Concerns about mental health have continued for many people throughout the COVID-19 pandemic. But there could be a helping hand in the refrigerator.
Studies show that nutrition can have positive impact on mental wellness, said Annalisa Freire, Registered Dietitian Nutritionist at the new Intermountain Spanish Fork Hospital.
“There is research supporting that nutrition affects our mental health – especially depression,” Freire said. “This year that message is more important than ever as we are all looking to overcome the mental effects of COVID.”
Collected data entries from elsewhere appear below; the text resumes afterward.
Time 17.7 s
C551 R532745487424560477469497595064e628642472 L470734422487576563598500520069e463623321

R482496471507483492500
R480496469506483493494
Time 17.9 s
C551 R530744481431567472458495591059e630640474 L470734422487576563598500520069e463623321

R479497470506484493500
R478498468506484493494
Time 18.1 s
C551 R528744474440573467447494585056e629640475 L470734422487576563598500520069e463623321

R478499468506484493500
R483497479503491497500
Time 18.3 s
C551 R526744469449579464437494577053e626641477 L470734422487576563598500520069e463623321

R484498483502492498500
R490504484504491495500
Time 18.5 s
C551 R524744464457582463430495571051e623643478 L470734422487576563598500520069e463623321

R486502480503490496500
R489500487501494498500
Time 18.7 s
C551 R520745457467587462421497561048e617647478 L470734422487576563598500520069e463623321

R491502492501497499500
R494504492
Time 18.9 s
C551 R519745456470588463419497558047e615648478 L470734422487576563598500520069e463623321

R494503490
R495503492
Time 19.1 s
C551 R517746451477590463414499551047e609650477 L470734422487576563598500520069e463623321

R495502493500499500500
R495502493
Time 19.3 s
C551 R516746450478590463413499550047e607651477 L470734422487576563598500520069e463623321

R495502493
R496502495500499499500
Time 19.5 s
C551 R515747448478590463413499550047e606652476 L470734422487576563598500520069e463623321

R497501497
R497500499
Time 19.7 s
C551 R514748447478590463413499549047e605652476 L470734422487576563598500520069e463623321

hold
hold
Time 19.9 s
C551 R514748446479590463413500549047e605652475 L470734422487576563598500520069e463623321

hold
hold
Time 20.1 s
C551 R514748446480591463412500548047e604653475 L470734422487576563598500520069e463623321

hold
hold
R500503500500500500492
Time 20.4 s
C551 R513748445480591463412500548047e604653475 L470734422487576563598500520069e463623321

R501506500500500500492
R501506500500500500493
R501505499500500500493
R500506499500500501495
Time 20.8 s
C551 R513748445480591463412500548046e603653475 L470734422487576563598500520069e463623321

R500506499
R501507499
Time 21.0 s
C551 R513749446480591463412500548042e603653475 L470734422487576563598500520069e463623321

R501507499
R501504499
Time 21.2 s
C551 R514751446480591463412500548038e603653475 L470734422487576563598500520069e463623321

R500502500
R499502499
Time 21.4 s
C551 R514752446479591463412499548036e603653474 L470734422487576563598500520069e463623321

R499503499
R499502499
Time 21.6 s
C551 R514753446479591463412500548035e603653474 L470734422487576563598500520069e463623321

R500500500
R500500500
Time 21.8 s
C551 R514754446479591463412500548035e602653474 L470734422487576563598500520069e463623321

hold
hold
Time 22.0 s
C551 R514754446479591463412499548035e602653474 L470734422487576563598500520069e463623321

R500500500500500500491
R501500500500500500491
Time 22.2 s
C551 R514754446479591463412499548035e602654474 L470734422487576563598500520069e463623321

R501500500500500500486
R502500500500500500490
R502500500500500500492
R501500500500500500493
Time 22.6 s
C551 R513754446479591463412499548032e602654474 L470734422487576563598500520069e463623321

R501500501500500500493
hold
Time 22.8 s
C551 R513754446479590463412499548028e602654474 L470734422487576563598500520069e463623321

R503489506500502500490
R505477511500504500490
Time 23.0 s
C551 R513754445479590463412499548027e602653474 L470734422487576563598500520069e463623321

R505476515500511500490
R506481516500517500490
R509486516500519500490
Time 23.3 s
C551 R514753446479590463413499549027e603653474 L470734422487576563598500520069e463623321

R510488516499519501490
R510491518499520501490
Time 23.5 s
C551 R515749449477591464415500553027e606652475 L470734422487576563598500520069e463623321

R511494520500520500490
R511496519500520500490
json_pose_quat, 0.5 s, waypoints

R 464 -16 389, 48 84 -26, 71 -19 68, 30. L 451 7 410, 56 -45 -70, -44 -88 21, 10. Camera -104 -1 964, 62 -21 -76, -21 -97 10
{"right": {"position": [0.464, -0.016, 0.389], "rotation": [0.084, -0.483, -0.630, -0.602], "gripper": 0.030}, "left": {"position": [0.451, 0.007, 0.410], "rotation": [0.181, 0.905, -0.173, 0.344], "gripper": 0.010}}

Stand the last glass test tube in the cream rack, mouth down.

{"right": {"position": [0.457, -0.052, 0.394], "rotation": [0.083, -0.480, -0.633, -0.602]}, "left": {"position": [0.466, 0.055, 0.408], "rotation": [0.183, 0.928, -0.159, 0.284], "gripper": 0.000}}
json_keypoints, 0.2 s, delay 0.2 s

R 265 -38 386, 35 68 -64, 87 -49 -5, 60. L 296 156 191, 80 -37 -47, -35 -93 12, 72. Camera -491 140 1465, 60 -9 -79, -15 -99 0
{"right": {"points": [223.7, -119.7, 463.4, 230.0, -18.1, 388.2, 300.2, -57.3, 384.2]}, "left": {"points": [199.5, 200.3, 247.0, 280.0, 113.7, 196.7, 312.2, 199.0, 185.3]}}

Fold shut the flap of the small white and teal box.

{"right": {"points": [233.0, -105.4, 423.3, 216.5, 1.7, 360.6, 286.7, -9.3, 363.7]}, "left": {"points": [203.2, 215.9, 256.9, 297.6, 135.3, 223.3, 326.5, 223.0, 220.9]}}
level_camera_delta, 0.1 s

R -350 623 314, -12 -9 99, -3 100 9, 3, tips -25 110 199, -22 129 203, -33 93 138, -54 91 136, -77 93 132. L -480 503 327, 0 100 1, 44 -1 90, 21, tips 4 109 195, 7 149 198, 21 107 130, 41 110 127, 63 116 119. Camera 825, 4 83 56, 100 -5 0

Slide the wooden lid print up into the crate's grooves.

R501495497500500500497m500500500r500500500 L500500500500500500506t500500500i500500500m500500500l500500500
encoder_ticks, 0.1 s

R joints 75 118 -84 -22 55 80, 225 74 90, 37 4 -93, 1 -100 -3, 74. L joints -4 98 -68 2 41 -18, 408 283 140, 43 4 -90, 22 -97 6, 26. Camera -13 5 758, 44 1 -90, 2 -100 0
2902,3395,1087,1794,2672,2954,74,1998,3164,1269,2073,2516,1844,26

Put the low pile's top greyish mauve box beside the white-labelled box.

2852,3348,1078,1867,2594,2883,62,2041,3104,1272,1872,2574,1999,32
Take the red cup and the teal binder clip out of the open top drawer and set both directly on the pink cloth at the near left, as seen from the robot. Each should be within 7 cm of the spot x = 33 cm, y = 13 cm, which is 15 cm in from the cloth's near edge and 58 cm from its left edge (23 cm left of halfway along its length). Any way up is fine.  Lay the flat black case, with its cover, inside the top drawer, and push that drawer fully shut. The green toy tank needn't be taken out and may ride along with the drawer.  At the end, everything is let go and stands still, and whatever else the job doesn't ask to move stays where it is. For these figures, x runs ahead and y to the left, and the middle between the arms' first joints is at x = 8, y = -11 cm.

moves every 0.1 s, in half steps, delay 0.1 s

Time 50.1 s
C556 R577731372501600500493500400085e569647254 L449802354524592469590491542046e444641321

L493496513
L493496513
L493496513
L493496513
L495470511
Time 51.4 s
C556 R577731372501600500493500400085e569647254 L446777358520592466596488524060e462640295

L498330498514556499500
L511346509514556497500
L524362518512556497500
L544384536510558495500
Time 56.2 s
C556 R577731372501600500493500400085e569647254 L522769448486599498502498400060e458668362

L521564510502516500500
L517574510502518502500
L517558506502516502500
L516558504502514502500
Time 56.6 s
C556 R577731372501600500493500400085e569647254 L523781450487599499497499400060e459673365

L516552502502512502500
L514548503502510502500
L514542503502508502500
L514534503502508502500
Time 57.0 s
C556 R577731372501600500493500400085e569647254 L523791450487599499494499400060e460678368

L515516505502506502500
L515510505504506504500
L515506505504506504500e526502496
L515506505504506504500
There are many simple ways you can change what you eat to make a difference in your mental health. Because everybody’s diet is different, Freire states it is important to choose ways to change your diet that are realistic and appealing to you. She does not recommend making drastic changes or withholding favorite foods, as those actions are not sustainable.
Here are some simple diet adjustments that can lower the risk of depression:
1. Work fruits and vegetables into daily routines. For example, prepare fresh produce right after the trip to the grocery store so it’s ready for snacks and meals. Or, buy frozen or canned produce, which are both budget friendly and convenient.
2. Consider changing grains intake from refined to whole grain options. Look for labels stating “100% whole wheat” or “100% whole grain.” Brown rice, quinoa, barley and other grains are other great examples.
3. Eat fish or other seafood several times a week.
4. Choose dairy products that are low-fat or fat-free (milk, cheese, and yogurt).
5. When cooking with fats, use unsaturated fats (oils) more often than saturated fats (shortening and butter).